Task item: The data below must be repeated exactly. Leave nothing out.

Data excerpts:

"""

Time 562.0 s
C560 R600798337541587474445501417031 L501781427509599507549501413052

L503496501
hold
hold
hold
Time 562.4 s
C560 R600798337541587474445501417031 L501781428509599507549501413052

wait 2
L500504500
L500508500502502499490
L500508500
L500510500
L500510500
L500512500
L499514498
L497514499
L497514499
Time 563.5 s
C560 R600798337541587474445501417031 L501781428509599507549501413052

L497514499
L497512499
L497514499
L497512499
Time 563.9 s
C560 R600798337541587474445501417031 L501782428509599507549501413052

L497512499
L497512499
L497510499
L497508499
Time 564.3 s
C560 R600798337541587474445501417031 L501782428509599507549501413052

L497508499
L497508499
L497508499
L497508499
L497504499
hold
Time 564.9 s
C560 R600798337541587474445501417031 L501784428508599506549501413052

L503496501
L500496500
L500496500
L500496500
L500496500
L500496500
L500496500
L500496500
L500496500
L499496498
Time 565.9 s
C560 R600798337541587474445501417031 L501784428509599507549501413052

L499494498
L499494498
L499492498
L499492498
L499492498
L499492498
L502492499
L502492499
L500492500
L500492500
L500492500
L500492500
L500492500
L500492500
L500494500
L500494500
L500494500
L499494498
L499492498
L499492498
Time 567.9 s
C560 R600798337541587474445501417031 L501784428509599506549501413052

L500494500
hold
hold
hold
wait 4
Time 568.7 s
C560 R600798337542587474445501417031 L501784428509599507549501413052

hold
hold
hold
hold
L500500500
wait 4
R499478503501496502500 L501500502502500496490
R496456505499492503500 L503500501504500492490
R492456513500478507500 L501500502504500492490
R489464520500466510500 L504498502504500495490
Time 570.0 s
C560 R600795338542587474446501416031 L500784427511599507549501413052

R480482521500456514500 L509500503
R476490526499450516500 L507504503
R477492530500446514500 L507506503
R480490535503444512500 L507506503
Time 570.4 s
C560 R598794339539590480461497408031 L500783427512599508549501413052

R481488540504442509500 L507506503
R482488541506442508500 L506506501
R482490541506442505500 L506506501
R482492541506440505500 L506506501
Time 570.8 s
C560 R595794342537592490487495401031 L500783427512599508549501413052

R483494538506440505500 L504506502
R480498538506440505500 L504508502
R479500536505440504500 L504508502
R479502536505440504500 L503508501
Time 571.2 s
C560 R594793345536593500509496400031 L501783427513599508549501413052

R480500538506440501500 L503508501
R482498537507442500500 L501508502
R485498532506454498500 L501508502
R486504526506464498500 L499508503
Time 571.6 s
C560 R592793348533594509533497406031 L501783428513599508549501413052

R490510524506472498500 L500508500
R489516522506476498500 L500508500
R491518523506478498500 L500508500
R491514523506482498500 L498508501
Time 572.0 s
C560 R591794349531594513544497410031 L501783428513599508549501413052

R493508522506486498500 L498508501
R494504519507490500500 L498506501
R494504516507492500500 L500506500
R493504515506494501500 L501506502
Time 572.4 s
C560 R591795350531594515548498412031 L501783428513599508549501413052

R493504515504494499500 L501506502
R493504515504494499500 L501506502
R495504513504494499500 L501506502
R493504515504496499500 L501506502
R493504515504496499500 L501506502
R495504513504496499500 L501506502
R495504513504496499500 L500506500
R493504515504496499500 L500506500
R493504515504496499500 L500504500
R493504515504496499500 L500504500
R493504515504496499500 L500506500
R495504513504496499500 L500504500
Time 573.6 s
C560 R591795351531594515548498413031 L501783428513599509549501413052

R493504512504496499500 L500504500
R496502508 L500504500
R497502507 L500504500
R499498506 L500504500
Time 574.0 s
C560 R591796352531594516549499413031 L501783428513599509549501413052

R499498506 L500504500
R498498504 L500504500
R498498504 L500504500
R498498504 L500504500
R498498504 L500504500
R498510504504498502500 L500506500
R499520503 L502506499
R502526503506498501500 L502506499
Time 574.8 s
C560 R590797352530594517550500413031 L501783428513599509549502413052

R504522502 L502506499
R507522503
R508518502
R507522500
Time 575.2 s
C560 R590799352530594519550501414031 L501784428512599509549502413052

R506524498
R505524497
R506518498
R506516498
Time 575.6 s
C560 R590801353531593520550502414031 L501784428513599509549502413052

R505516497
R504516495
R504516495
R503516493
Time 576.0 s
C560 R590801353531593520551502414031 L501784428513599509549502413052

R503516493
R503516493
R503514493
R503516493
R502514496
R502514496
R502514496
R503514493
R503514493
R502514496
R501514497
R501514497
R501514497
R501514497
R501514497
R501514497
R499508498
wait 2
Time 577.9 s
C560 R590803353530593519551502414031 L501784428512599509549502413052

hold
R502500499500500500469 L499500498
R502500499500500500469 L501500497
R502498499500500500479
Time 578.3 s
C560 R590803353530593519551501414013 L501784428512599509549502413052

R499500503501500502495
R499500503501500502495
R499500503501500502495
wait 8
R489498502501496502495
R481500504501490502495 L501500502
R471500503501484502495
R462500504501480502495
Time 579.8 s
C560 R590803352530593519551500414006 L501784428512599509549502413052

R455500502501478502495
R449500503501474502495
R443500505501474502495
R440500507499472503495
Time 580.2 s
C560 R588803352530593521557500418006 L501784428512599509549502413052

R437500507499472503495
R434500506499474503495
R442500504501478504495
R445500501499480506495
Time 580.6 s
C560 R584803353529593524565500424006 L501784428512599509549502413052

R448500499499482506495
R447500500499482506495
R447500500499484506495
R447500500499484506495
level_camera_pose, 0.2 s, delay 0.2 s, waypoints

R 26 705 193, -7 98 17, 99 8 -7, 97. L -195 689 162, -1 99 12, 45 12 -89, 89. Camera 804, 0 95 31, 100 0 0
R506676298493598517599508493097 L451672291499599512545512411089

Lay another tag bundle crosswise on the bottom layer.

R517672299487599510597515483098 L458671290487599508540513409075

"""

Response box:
Time 562.0 s
C560 R600798337541587474445501417031 L501781427509599507549501413052

L503496501
hold
hold
hold
Time 562.4 s
C560 R600798337541587474445501417031 L501781428509599507549501413052

wait 2
L500504500
L500508500502502499490
L500508500
L500510500
L500510500
L500512500
L499514498
L497514499
L497514499
Time 563.5 s
C560 R600798337541587474445501417031 L501781428509599507549501413052

L497514499
L497512499
L497514499
L497512499
Time 563.9 s
C560 R600798337541587474445501417031 L501782428509599507549501413052

L497512499
L497512499
L497510499
L497508499
Time 564.3 s
C560 R600798337541587474445501417031 L501782428509599507549501413052

L497508499
L497508499
L497508499
L497508499
L497504499
hold
Time 564.9 s
C560 R600798337541587474445501417031 L501784428508599506549501413052

L503496501
L500496500
L500496500
L500496500
L500496500
L500496500
L500496500
L500496500
L500496500
L499496498
Time 565.9 s
C560 R600798337541587474445501417031 L501784428509599507549501413052

L499494498
L499494498
L499492498
L499492498
L499492498
L499492498
L502492499
L502492499
L500492500
L500492500
L500492500
L500492500
L500492500
L500492500
L500494500
L500494500
L500494500
L499494498
L499492498
L499492498
Time 567.9 s
C560 R600798337541587474445501417031 L501784428509599506549501413052

L500494500
hold
hold
hold
wait 4
Time 568.7 s
C560 R600798337542587474445501417031 L501784428509599507549501413052

hold
hold
hold
hold
L500500500
wait 4
R499478503501496502500 L501500502502500496490
R496456505499492503500 L503500501504500492490
R492456513500478507500 L501500502504500492490
R489464520500466510500 L504498502504500495490
Time 570.0 s
C560 R600795338542587474446501416031 L500784427511599507549501413052

R480482521500456514500 L509500503
R476490526499450516500 L507504503
R477492530500446514500 L507506503
R480490535503444512500 L507506503
Time 570.4 s
C560 R598794339539590480461497408031 L500783427512599508549501413052

R481488540504442509500 L507506503
R482488541506442508500 L506506501
R482490541506442505500 L506506501
R482492541506440505500 L506506501
Time 570.8 s
C560 R595794342537592490487495401031 L500783427512599508549501413052

R483494538506440505500 L504506502
R480498538506440505500 L504508502
R479500536505440504500 L504508502
R479502536505440504500 L503508501
Time 571.2 s
C560 R594793345536593500509496400031 L501783427513599508549501413052

R480500538506440501500 L503508501
R482498537507442500500 L501508502
R485498532506454498500 L501508502
R486504526506464498500 L499508503
Time 571.6 s
C560 R592793348533594509533497406031 L501783428513599508549501413052

R490510524506472498500 L500508500
R489516522506476498500 L500508500
R491518523506478498500 L500508500
R491514523506482498500 L498508501
Time 572.0 s
C560 R591794349531594513544497410031 L501783428513599508549501413052

R493508522506486498500 L498508501
R494504519507490500500 L498506501
R494504516507492500500 L500506500
R493504515506494501500 L501506502
Time 572.4 s
C560 R591795350531594515548498412031 L501783428513599508549501413052

R493504515504494499500 L501506502
R493504515504494499500 L501506502
R495504513504494499500 L501506502
R493504515504496499500 L501506502
R493504515504496499500 L501506502
R495504513504496499500 L501506502
R495504513504496499500 L500506500
R493504515504496499500 L500506500
R493504515504496499500 L500504500
R493504515504496499500 L500504500
R493504515504496499500 L500506500
R495504513504496499500 L500504500
Time 573.6 s
C560 R591795351531594515548498413031 L501783428513599509549501413052

R493504512504496499500 L500504500
R496502508 L500504500
R497502507 L500504500
R499498506 L500504500
Time 574.0 s
C560 R591796352531594516549499413031 L501783428513599509549501413052

R499498506 L500504500
R498498504 L500504500
R498498504 L500504500
R498498504 L500504500
R498498504 L500504500
R498510504504498502500 L500506500
R499520503 L502506499
R502526503506498501500 L502506499
Time 574.8 s
C560 R590797352530594517550500413031 L501783428513599509549502413052

R504522502 L502506499
R507522503
R508518502
R507522500
Time 575.2 s
C560 R590799352530594519550501414031 L501784428512599509549502413052

R506524498
R505524497
R506518498
R506516498
Time 575.6 s
C560 R590801353531593520550502414031 L501784428513599509549502413052

R505516497
R504516495
R504516495
R503516493
Time 576.0 s
C560 R590801353531593520551502414031 L501784428513599509549502413052

R503516493
R503516493
R503514493
R503516493
R502514496
R502514496
R502514496
R503514493
R503514493
R502514496
R501514497
R501514497
R501514497
R501514497
R501514497
R501514497
R499508498
wait 2
Time 577.9 s
C560 R590803353530593519551502414031 L501784428512599509549502413052

hold
R502500499500500500469 L499500498
R502500499500500500469 L501500497
R502498499500500500479
Time 578.3 s
C560 R590803353530593519551501414013 L501784428512599509549502413052

R499500503501500502495
R499500503501500502495
R499500503501500502495
wait 8
R489498502501496502495
R481500504501490502495 L501500502
R471500503501484502495
R462500504501480502495
Time 579.8 s
C560 R590803352530593519551500414006 L501784428512599509549502413052

R455500502501478502495
R449500503501474502495
R443500505501474502495
R440500507499472503495
Time 580.2 s
C560 R588803352530593521557500418006 L501784428512599509549502413052

R437500507499472503495
R434500506499474503495
R442500504501478504495
R445500501499480506495
Time 580.6 s
C560 R584803353529593524565500424006 L501784428512599509549502413052

R448500499499482506495
R447500500499482506495
R447500500499484506495
R447500500499484506495
level_camera_pose, 0.2 s, delay 0.2 s, waypoints

R 26 705 193, -7 98 17, 99 8 -7, 97. L -195 689 162, -1 99 12, 45 12 -89, 89. Camera 804, 0 95 31, 100 0 0
R506676298493598517599508493097 L451672291499599512545512411089

Lay another tag bundle crosswise on the bottom layer.

R517672299487599510597515483098 L458671290487599508540513409075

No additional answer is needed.